The rectifier of the power converter 170 rectifies the generated AC power into DC power, and the buck-boost converter may convert the voltage of the rectified power into a charging voltage to charge the battery 110.

In an example embodiment, when the voltage conversion duty ratio of the control signal received by the buck-boost converter decreases, the magnitudes of the charging voltage and charging current output from the buck-boost converter may decrease, and when the voltage conversion duty ratio increases, the magnitudes of the charging voltage and charging current output from the buck-boost converter may increase. The power converter 170, which includes such a rectifier and buck-boost converter, may be useful (e.g., advantageous) for packaging configuration and cost (e.g., compared to a six-switch converter that includes six switches).

FIG. 3 is a diagram of the control system configuration of the EREV according to an embodiment of the present disclosure.

With reference to FIG. 3, in the EREV, the inverter 120 and the drive motor 130 may be controlled by the drive motor controller 230, the power generation engine 150 may be controlled by the engine controller 250, and the power generation motor 160 and the power converter 170 may be controlled by the power generation motor controller 260.

Each controller is connected to the vehicle control unit (VCU) 210 that controls the (e.g., entire) powertrain as the upper-level controller, providing the VCU 210 with information (e.g., necessary) for determining the operation and stoppage of the engine or motor or performing actions according to control commands received from the VCU 210.

The drive motor controller 230 may control the gate drive unit with a pulse-width modulation (PWM) control signal based on the motor angle, phase voltage, phase current, and (e.g., required) torque of the drive motor 130, providing (e.g., enabling) the gate drive unit to control the inverter 120 that drives the drive motor 130 accordingly.

The power generation motor controller 260 is connected to the power converter 170 and may control the charging voltage for the battery 110. For example, the power generation motor controller 260 determines the duty ratio of the control signal output from the buck-boost converter of the power converter 170 and outputs a control signal based on the determined duty ratio to the buck-boost converter to control the charging voltage output to the battery 110.

The connections between the control units and the functions/classifications of each controller are exemplary and may not be limited to the names.

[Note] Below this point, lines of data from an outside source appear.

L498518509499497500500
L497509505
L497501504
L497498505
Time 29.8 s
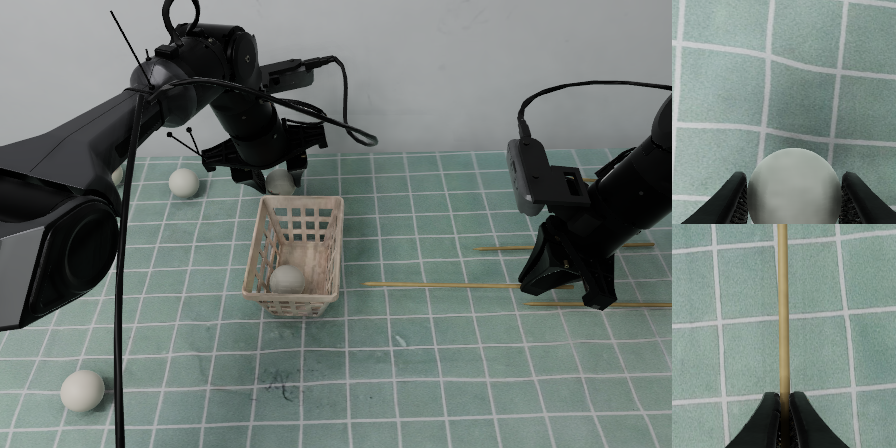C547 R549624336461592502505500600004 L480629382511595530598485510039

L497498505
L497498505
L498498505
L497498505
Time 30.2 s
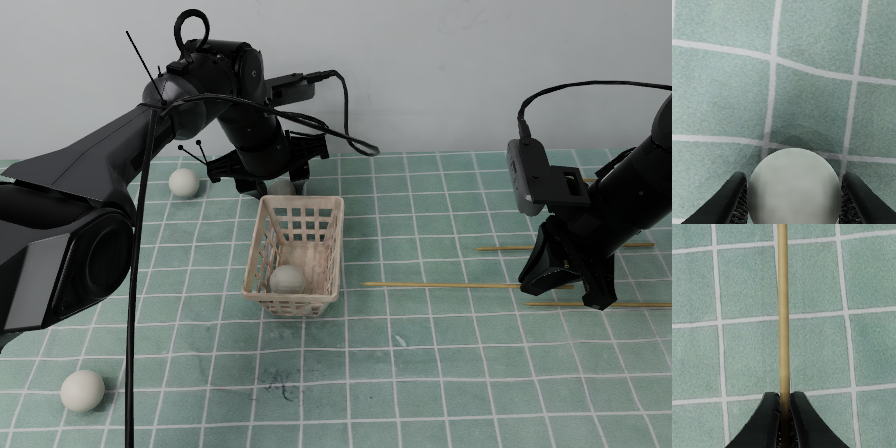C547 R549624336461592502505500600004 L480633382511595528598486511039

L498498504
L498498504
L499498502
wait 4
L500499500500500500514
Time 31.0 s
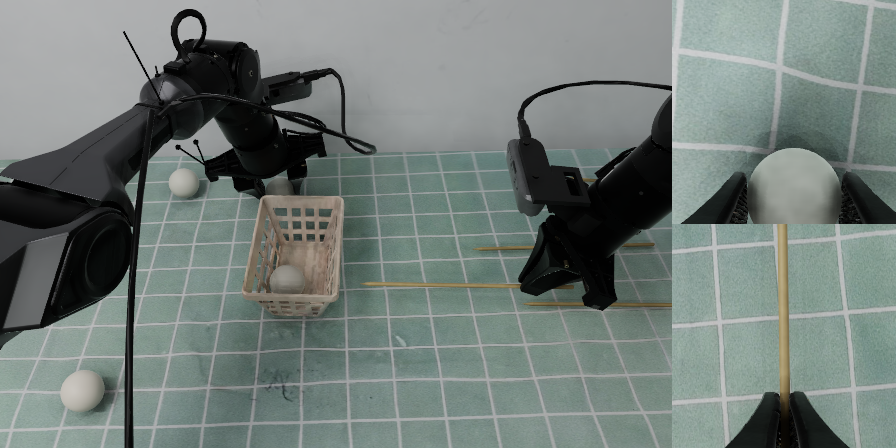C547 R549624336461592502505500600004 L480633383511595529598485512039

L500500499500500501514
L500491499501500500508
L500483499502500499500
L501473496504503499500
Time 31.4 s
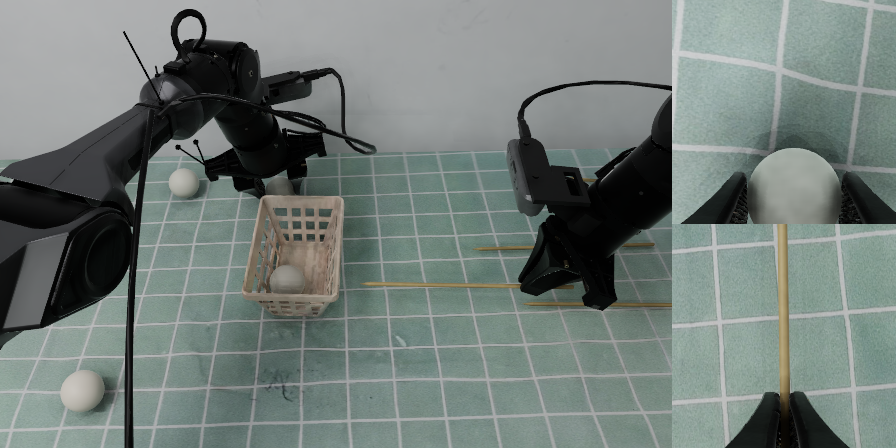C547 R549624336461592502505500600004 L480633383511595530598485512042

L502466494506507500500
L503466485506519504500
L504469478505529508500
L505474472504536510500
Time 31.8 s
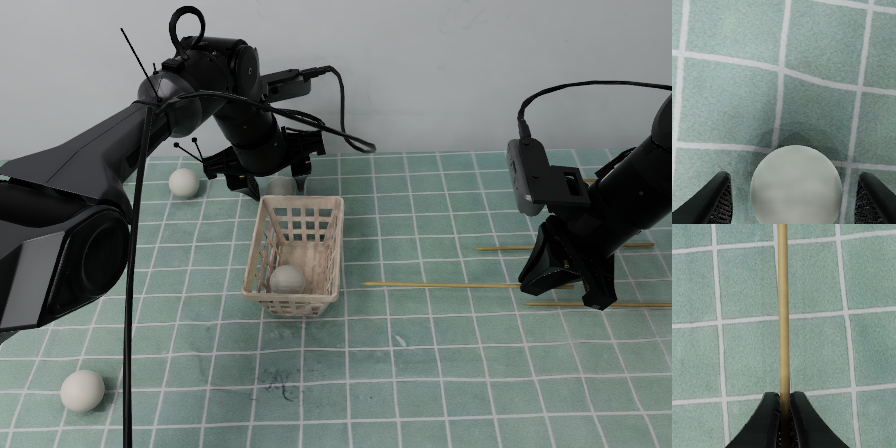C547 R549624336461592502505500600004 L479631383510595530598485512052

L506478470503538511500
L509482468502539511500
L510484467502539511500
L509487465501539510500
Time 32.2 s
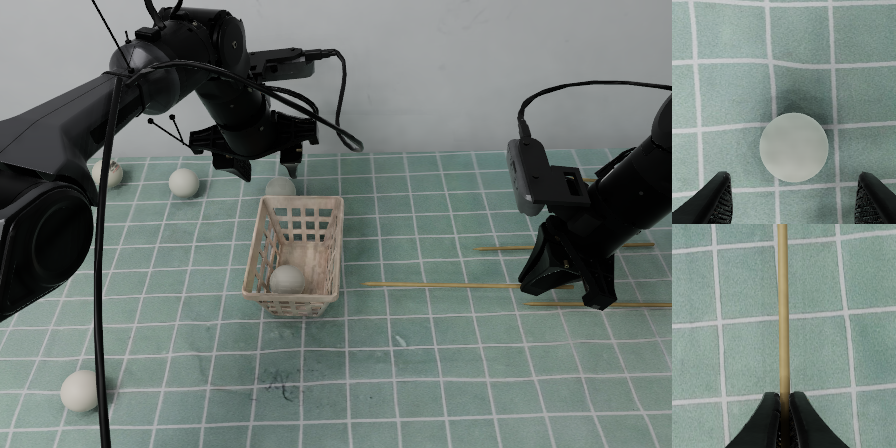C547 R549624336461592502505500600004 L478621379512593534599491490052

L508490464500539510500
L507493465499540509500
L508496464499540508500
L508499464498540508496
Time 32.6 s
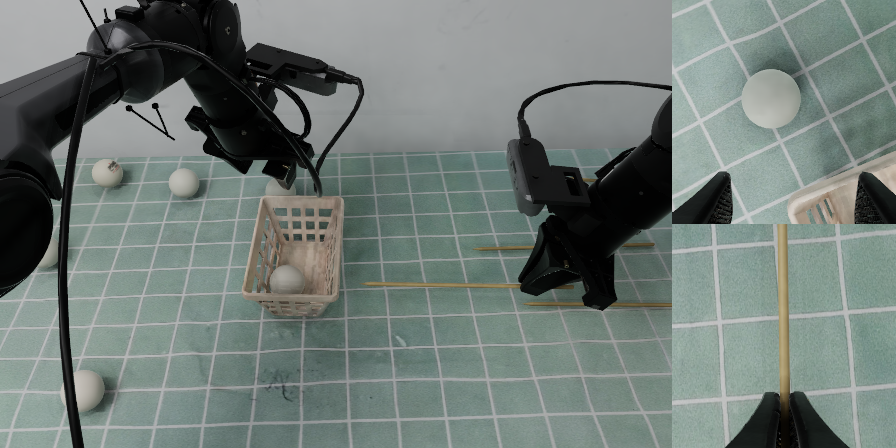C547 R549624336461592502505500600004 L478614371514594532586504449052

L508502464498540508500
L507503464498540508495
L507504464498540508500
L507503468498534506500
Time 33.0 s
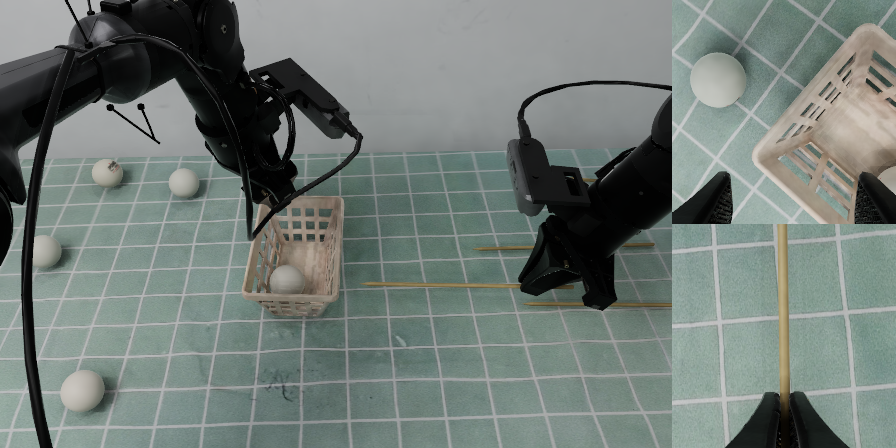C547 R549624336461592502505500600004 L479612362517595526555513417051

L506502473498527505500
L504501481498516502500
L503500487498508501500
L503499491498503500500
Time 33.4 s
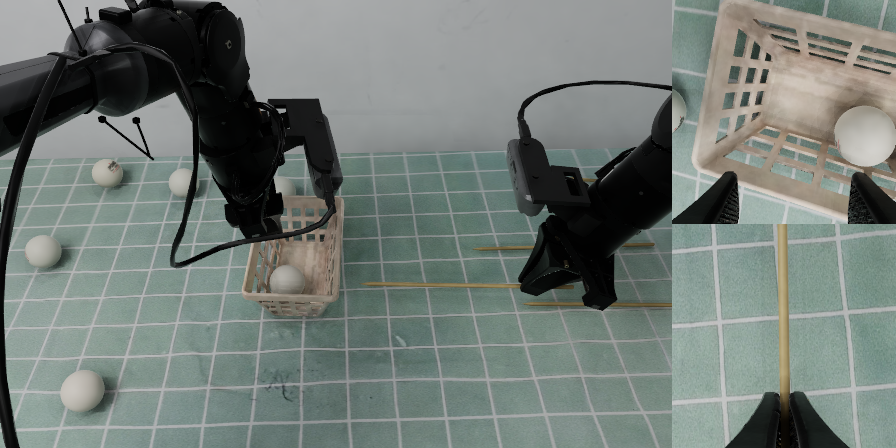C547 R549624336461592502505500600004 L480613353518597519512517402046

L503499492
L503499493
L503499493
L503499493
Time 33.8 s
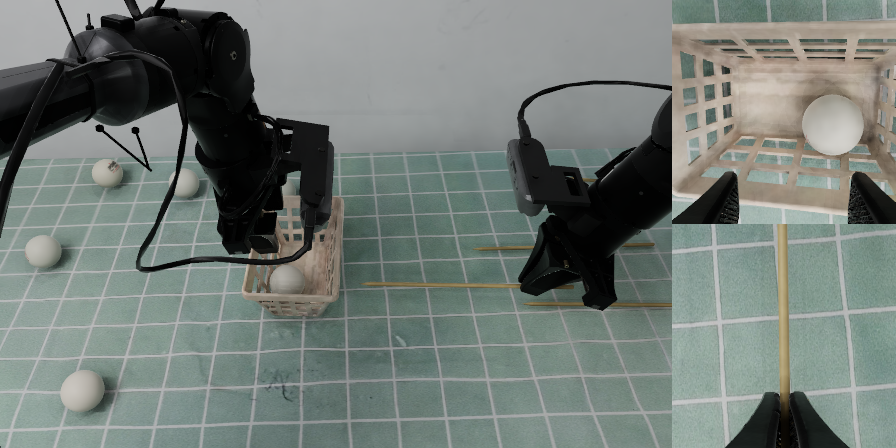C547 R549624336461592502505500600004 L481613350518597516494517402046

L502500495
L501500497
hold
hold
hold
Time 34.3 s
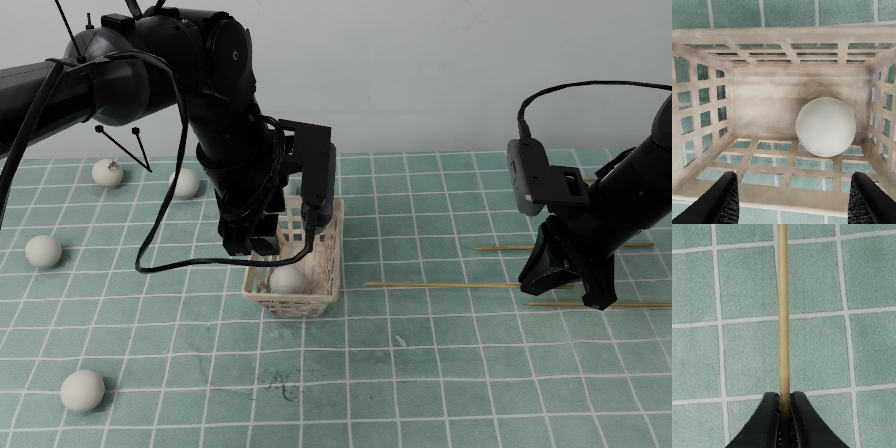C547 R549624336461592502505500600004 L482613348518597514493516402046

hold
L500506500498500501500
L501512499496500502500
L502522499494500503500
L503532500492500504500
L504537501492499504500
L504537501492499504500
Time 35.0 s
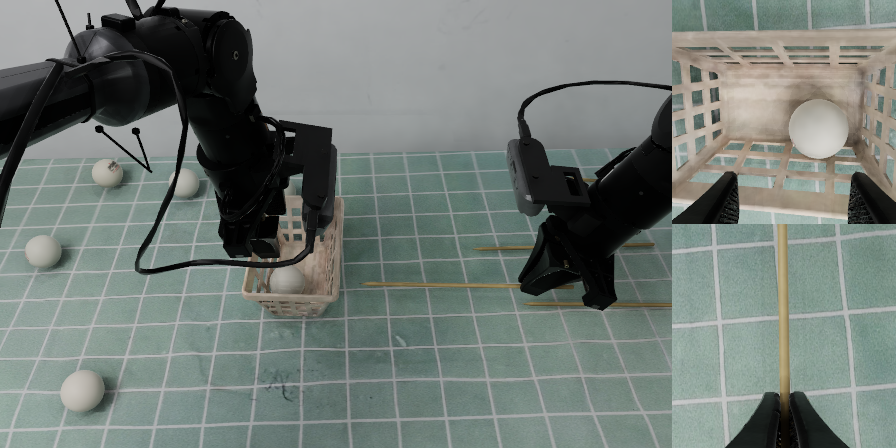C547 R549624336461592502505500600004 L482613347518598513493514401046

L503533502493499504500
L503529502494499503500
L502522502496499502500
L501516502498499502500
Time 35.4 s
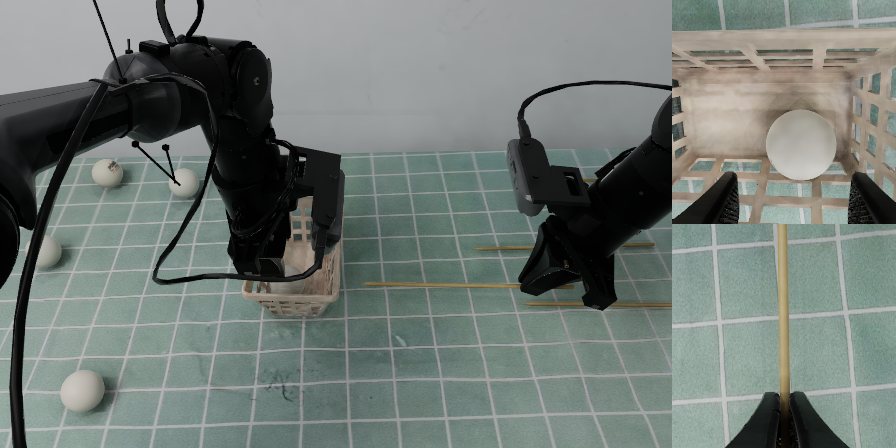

For example, the VCU 210 may be provided (e.g., implemented) such that the corresponding functions are provided by any one of the other controllers, or the functions may be distributed among two or more of the other controllers.

FIG. 4 is a diagram of the configuration of the power converter according to an embodiment of the disclosure.

With reference to FIG. 4, the power converter 170 may include a three-phase rectifier 171 that rectifies the three-phase alternating current power generated from the engine 150 and power generation motor 160 into direct current power, and a buck-boost converter 172 that converts the voltage of the rectified power into a charging voltage for output to the battery 110.

The three-phase rectifier 171 is a device that converts alternating current power into direct current power and may include a plurality of diodes D11, D12, D21, D22, D31, and D32, along with a capacitor C1. In an example embodiment, the three-phase rectifier may include an a-phase input terminal 11, a b-phase input terminal 21, and a c-phase input terminal 31 that receive the a-phase, b-phase, and c-phase power, respectively.

In an example embodiment, the first to sixth diodes D11, D12, D21, D22, D31, and D32 may constitute the legs corresponding to each phase of the generated three-phase alternating current power. For example, the first leg may be composed of the first diode D11 and the second diode D12 connected to the a-phase input terminal 11, the second leg may be composed of the third diode D21 and the fourth diode D22 connected to the b-phase input terminal 21, and the third leg may be composed of the fifth diode D31 and the sixth diode D32 connected to the c-phase input terminal 31.

Additionally, the first capacitor C1 may stabilize the voltage rectified by the three-phase rectifier 171 and reduce the ripple voltage of the rectified power. The voltage measured with respect to both terminals of the first capacitor Cl will be referred to herein as the rectified voltage V1 of the three-phase rectifier 171.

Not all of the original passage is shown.